Свое все возрастающее нетерпение Стручков объяснял тем, что был лишен возможности даже потихоньку покуривать в уборной, и еще тем, что нельзя было ему повидаться, хотя бы в коридоре, с рыженькой сестричкой из операционной, с которой он уже будто бы перемигнулся, когда его носили на перевязку. Может быть, это было в какой-то степени и так, но Мересьев заметил, что вспышки раздражения вздыбливали майора после того, как видел он в окне пролетавшие над Москвой самолеты или по радио и из газет узнавал о новом интересном воздушном бое, об успехе знакомого летчика. Это приводило в нетерпеливо-раздраженное состояние и самого Мересьева. Но он даже и виду не показывал и теперь, сравнивая себя со Стручковым, внутренне торжествовал. Ему казалось, что он хоть немного стал приближаться к избранному им облику «настоящего человека».
Майор Стручков оставался верен себе: много ел, сочно хохотал по всякому малейшему поводу, любил потолковать о женщинах и при этом казался одновременно и женолюбом и женоненавистником. Особенно ополчался он почему-то на женщин тыла.
Мересьев терпеть не мог этих стручковских разговоров. Слушая Стручкова, он невольно видел перед собой все время Олю или смешного солдатика с метеостанции — девушку, которая, как рассказывали в полку, прикладом винтовки выкинула из своей будки и чуть вгорячах не пристрелила чересчур предприимчивого старшину из батальона аэродромного обслуживания, и Алексею казалось, что это на них клевещет майор Стручков.

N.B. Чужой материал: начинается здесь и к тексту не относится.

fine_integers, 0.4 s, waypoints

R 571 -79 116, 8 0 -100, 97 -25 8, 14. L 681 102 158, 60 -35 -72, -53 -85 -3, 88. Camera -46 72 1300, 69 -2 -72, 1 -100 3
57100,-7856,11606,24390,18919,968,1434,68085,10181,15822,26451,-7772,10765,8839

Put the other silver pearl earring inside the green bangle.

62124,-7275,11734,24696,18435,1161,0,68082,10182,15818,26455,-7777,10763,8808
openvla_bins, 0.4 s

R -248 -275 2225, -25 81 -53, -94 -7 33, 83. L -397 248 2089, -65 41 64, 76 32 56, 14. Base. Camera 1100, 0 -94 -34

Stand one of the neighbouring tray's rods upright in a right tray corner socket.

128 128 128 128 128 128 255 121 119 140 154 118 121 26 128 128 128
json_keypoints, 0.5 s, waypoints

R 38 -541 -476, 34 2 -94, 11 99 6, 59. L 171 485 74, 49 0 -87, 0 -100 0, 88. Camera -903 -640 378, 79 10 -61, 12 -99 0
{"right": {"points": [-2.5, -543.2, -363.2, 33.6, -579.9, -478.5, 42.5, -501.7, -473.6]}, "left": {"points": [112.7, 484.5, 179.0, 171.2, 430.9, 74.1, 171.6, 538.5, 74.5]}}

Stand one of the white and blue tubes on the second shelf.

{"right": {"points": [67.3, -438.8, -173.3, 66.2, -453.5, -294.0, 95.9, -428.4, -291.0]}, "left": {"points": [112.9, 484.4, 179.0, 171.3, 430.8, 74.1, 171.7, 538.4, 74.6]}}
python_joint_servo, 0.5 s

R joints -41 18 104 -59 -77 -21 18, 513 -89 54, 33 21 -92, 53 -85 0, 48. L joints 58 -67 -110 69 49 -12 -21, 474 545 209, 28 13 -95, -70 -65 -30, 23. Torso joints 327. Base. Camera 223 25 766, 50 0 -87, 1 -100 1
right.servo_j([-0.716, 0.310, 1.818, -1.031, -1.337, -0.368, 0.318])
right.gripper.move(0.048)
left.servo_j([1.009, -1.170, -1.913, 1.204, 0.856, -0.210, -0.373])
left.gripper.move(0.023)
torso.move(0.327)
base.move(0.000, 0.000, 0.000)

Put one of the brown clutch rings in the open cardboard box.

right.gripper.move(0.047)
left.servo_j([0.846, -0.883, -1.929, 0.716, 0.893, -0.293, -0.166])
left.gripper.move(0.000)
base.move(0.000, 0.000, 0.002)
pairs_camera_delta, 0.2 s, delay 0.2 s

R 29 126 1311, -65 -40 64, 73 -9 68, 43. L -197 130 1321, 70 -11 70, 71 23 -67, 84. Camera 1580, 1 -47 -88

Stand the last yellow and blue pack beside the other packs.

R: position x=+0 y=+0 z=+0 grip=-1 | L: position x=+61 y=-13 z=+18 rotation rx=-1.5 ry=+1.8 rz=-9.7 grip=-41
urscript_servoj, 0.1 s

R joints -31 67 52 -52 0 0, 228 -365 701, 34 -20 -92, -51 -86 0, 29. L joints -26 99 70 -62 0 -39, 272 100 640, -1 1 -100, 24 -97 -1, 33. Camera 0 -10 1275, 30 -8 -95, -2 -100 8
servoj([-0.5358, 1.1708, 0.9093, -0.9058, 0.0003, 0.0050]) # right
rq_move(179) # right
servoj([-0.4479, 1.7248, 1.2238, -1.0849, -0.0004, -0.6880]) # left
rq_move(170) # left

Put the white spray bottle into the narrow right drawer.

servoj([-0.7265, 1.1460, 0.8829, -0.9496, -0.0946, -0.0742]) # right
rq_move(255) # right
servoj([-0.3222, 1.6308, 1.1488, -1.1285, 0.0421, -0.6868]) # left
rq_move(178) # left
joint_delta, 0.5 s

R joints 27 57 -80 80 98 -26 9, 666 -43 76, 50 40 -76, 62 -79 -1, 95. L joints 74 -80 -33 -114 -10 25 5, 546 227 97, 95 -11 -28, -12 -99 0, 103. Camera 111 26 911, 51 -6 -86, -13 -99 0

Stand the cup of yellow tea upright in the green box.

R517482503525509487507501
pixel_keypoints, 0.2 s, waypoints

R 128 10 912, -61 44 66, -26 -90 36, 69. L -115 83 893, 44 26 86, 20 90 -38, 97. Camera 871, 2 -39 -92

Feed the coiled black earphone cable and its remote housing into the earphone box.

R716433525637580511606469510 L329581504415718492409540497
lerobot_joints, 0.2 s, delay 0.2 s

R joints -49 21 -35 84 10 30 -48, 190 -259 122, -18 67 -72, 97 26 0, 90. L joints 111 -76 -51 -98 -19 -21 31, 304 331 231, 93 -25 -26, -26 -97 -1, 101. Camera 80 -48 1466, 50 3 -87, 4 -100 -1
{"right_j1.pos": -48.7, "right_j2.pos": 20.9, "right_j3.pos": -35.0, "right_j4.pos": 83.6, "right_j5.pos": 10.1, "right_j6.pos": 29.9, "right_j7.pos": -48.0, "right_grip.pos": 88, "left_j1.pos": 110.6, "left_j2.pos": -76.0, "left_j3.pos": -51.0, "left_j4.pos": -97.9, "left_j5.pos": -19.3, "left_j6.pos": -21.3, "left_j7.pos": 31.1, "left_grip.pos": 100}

Однажды, хмуро выслушав очередную историю майора, которую он закончил сентенцией о том, что «все они такие» и с любой можно поладить «в два счета», Мересьев не сдержался.
— С любой? — спросил он, стиснув зубы так, что скулы побелели.
— С любой, — беспечно отозвался майор.
В палату вошла Клавдия Михайловна, вошла и удивилась тяжелому напряжению, которое она увидела на лицах больных.
— В чем дело? — спросила она, бессознательным движением заправляя под косынку локон.
— Беседуем про жизнь, сестричка! Наше дело такое, стариковское, — беседовать, — весь просияв, улыбнулся ей майор.
— И с этой? — зло спросил Мересьев, когда сестра вышла.
— А что, она из другого теста, что ли?
— Клавдию Михайловну оставьте! — строго сказал Гвоздев. — У нас один старик ее советским ангелом назвал.
— Кто хочет пари, ну?
— Пари? — крикнул Мересьев, свирепо сверкая цыганскими глазами. — На что же споришь?
— Да хоть на пистолетную пулю, как спорила раньше офицерня: ты выиграешь — в меня стреляешь, я выиграю — в тебя, — смеясь и стараясь превратить все в шутку, сказал Стручков.